Release Strategies
The nomenclature for the individual steps of delivering software varies across our industry. For the sake of this book, we define the terms and the chronology as follows:
- Release: A release builds and packages our software via the Release Mechanisms discussed in the previous chapter. The entire release process spans pre-release testing, deployment, and delivery.
- Deployment: We define deployment as a subprocess of the release proceedings. Once a release candidate passes our automated testing suite, we deploy it for manual testing or to a staging environment. After verifying the intended improvements and ensuring a lack of regressions, we promote the deployment to a deliverable.

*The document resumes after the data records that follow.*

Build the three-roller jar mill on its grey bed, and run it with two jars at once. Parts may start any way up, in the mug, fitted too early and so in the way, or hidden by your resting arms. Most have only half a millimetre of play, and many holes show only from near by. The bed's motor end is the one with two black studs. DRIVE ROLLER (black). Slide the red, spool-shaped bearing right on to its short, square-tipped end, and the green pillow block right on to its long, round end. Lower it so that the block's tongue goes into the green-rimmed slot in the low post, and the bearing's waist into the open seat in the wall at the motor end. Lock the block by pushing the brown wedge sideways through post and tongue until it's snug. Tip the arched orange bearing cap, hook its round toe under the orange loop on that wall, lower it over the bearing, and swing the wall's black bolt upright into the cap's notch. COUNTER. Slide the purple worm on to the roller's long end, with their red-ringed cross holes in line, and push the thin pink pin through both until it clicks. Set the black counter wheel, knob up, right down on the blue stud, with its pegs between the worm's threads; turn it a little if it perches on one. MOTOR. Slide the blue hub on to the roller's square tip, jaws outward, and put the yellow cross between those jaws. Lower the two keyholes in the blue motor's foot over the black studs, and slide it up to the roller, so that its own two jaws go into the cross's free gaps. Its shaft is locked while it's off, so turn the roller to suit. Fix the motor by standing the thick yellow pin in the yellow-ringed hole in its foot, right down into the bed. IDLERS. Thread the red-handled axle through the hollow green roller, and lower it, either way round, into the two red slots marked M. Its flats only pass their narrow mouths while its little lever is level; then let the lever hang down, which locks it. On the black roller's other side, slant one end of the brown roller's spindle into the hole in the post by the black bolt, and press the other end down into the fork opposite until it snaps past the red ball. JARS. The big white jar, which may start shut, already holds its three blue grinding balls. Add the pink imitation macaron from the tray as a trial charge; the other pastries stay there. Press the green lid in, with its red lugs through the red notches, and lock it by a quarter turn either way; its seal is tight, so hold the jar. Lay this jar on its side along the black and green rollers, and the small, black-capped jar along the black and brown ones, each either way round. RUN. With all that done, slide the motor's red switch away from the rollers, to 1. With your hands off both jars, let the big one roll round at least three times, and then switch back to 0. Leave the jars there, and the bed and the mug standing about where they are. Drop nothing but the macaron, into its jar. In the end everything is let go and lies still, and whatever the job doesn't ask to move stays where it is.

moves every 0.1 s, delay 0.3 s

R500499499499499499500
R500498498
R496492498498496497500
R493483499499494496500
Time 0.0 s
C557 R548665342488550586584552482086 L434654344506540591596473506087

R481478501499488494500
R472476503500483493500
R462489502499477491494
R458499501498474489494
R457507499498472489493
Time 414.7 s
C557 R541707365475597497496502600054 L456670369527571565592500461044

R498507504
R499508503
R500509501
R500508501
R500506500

- Delivery: Clearing the deployment criteria, we launch our delivery automation system to distribute our built and tested artifacts. At the end of our delivery, our released changes have replaced the previous distributed implementation.
The above cycle completes a CI/CD automation system. For a continuous improvement culture, we monitor and observe our deliveries in production and include actionable feedback for the next cycle. Critically, we avoid isolating our development teams from operations and monitoring. Our feature developers rely on production usage metrics to make good decisions.

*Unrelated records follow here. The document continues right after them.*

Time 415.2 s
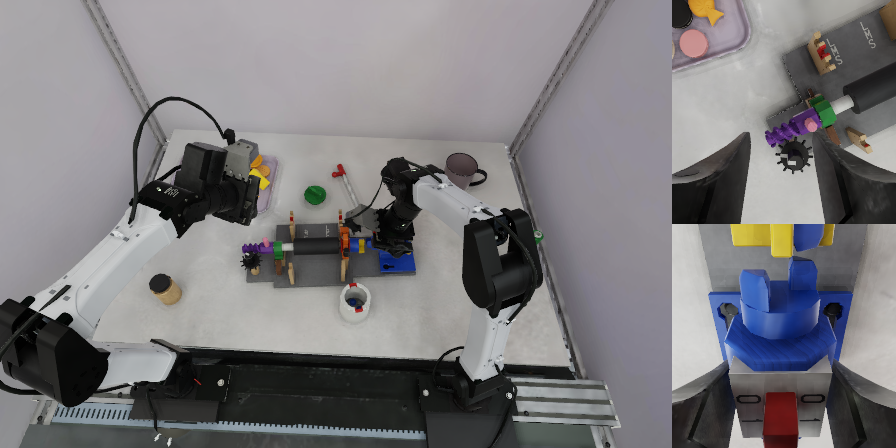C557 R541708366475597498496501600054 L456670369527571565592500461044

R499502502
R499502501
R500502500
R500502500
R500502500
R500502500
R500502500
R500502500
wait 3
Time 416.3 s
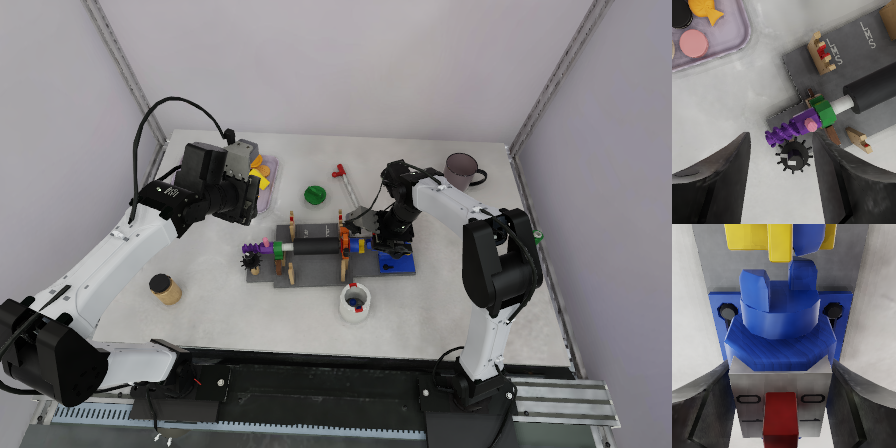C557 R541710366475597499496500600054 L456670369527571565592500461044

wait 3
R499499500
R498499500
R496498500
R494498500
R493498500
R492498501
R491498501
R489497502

Not all industries and software organizations follow the above distinction. Depending on deliverable scope, intended target audience, or distributed artifacts, the steps above may be skipped, merged, altered, or extended. Using the above nomenclature as a baseline, we build a release pipeline modeled after our needs. The lack of cross-industry distinction complicates an evident structure for the chapter. Instead, we share proven strategies for us to pick and choose for our product's validation and distribution.